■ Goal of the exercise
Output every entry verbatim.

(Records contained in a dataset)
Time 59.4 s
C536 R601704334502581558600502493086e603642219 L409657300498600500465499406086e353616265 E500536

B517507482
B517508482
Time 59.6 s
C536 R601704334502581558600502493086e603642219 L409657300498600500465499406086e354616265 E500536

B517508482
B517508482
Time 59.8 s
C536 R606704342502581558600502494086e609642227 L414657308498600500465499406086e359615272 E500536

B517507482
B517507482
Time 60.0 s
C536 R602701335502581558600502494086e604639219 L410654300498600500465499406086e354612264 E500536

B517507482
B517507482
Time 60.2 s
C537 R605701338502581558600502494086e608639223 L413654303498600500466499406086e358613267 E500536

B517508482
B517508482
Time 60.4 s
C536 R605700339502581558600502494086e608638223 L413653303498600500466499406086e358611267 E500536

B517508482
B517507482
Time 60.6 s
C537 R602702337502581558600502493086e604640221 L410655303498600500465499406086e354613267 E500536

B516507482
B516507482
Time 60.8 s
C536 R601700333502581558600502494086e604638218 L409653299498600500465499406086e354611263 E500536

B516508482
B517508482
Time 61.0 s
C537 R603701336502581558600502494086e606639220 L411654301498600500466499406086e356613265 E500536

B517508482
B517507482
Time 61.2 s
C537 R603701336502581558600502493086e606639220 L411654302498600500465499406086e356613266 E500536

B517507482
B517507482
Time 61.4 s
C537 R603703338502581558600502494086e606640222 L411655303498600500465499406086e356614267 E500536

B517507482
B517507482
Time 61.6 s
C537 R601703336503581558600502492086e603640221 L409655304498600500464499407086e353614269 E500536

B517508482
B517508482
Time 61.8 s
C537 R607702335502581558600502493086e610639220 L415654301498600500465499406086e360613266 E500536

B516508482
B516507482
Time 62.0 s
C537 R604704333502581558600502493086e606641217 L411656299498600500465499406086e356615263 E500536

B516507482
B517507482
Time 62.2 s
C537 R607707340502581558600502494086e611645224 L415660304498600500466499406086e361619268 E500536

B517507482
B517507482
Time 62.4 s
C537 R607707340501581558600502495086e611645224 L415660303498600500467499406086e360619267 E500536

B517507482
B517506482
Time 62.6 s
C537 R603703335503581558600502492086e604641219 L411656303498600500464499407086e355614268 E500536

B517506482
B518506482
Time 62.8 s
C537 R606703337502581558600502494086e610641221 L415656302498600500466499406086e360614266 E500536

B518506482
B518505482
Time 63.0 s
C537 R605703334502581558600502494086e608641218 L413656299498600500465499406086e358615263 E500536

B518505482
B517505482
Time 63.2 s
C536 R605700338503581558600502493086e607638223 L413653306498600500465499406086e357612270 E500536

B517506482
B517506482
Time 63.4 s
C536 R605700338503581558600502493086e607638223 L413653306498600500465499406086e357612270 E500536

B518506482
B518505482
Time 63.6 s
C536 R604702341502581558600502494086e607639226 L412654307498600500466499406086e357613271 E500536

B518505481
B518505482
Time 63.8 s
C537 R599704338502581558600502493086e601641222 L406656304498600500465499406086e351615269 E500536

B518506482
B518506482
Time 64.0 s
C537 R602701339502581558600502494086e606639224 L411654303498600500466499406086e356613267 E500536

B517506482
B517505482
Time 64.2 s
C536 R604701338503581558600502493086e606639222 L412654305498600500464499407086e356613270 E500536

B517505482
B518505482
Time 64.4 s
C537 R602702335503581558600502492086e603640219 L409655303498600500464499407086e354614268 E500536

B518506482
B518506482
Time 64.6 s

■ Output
Time 59.4 s
C536 R601704334502581558600502493086e603642219 L409657300498600500465499406086e353616265 E500536

B517507482
B517508482
Time 59.6 s
C536 R601704334502581558600502493086e603642219 L409657300498600500465499406086e354616265 E500536

B517508482
B517508482
Time 59.8 s
C536 R606704342502581558600502494086e609642227 L414657308498600500465499406086e359615272 E500536

B517507482
B517507482
Time 60.0 s
C536 R602701335502581558600502494086e604639219 L410654300498600500465499406086e354612264 E500536

B517507482
B517507482
Time 60.2 s
C537 R605701338502581558600502494086e608639223 L413654303498600500466499406086e358613267 E500536

B517508482
B517508482
Time 60.4 s
C536 R605700339502581558600502494086e608638223 L413653303498600500466499406086e358611267 E500536

B517508482
B517507482
Time 60.6 s
C537 R602702337502581558600502493086e604640221 L410655303498600500465499406086e354613267 E500536

B516507482
B516507482
Time 60.8 s
C536 R601700333502581558600502494086e604638218 L409653299498600500465499406086e354611263 E500536

B516508482
B517508482
Time 61.0 s
C537 R603701336502581558600502494086e606639220 L411654301498600500466499406086e356613265 E500536

B517508482
B517507482
Time 61.2 s
C537 R603701336502581558600502493086e606639220 L411654302498600500465499406086e356613266 E500536

B517507482
B517507482
Time 61.4 s
C537 R603703338502581558600502494086e606640222 L411655303498600500465499406086e356614267 E500536

B517507482
B517507482
Time 61.6 s
C537 R601703336503581558600502492086e603640221 L409655304498600500464499407086e353614269 E500536

B517508482
B517508482
Time 61.8 s
C537 R607702335502581558600502493086e610639220 L415654301498600500465499406086e360613266 E500536

B516508482
B516507482
Time 62.0 s
C537 R604704333502581558600502493086e606641217 L411656299498600500465499406086e356615263 E500536

B516507482
B517507482
Time 62.2 s
C537 R607707340502581558600502494086e611645224 L415660304498600500466499406086e361619268 E500536

B517507482
B517507482
Time 62.4 s
C537 R607707340501581558600502495086e611645224 L415660303498600500467499406086e360619267 E500536

B517507482
B517506482
Time 62.6 s
C537 R603703335503581558600502492086e604641219 L411656303498600500464499407086e355614268 E500536

B517506482
B518506482
Time 62.8 s
C537 R606703337502581558600502494086e610641221 L415656302498600500466499406086e360614266 E500536

B518506482
B518505482
Time 63.0 s
C537 R605703334502581558600502494086e608641218 L413656299498600500465499406086e358615263 E500536

B518505482
B517505482
Time 63.2 s
C536 R605700338503581558600502493086e607638223 L413653306498600500465499406086e357612270 E500536

B517506482
B517506482
Time 63.4 s
C536 R605700338503581558600502493086e607638223 L413653306498600500465499406086e357612270 E500536

B518506482
B518505482
Time 63.6 s
C536 R604702341502581558600502494086e607639226 L412654307498600500466499406086e357613271 E500536

B518505481
B518505482
Time 63.8 s
C537 R599704338502581558600502493086e601641222 L406656304498600500465499406086e351615269 E500536

B518506482
B518506482
Time 64.0 s
C537 R602701339502581558600502494086e606639224 L411654303498600500466499406086e356613267 E500536

B517506482
B517505482
Time 64.2 s
C536 R604701338503581558600502493086e606639222 L412654305498600500464499407086e356613270 E500536

B517505482
B518505482
Time 64.4 s
C537 R602702335503581558600502492086e603640219 L409655303498600500464499407086e354614268 E500536

B518506482
B518506482
Time 64.6 s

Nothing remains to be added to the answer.